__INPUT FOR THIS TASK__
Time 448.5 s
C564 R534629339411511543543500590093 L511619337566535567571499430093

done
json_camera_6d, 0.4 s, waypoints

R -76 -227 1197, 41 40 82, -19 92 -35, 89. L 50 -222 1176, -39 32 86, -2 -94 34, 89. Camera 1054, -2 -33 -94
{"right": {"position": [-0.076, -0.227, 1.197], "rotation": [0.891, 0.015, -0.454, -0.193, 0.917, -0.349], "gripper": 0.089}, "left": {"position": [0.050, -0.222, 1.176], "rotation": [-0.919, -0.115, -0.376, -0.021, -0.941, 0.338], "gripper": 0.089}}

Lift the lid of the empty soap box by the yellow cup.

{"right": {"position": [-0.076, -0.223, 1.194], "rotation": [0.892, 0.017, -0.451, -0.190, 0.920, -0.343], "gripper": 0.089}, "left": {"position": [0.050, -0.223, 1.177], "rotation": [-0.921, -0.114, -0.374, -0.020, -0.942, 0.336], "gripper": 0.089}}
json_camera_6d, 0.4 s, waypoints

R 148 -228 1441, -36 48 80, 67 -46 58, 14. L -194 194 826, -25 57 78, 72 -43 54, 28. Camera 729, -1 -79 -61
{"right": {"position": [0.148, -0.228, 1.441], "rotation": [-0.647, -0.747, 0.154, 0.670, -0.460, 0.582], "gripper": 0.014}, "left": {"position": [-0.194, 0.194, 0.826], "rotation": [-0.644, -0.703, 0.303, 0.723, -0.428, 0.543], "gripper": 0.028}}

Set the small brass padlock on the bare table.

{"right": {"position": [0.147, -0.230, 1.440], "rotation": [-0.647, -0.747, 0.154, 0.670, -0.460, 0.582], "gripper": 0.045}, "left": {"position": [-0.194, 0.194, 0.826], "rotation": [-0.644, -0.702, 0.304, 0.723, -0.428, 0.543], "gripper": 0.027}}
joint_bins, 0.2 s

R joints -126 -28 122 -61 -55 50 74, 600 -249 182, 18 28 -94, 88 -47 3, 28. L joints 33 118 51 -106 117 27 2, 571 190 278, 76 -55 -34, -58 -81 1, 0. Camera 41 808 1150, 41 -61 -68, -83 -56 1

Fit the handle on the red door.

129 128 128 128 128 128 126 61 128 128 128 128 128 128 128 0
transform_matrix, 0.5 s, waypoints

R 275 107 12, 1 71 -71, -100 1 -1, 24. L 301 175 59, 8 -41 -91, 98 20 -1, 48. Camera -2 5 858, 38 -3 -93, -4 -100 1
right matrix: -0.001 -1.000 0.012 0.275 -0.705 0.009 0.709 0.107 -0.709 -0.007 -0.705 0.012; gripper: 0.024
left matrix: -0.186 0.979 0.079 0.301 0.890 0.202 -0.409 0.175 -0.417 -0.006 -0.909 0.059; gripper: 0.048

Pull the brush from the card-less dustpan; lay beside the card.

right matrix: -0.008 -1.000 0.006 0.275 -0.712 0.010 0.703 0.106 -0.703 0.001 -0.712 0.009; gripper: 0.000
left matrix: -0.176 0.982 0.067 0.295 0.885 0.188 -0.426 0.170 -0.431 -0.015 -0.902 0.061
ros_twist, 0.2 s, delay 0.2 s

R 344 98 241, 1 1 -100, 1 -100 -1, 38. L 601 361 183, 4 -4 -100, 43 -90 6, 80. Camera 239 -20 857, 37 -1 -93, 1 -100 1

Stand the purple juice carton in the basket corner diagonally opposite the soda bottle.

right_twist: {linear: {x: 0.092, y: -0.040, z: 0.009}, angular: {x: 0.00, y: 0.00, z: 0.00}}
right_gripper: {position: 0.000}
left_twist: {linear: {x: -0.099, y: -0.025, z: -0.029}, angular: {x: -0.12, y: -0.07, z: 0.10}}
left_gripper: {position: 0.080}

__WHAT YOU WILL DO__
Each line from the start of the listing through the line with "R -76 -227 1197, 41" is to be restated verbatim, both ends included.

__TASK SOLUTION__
Time 448.5 s
C564 R534629339411511543543500590093 L511619337566535567571499430093

done
json_camera_6d, 0.4 s, waypoints

R -76 -227 1197, 41 40 82, -19 92 -35, 89. L 50 -222 1176, -39 32 86, -2 -94 34, 89. Camera 1054, -2 -33 -94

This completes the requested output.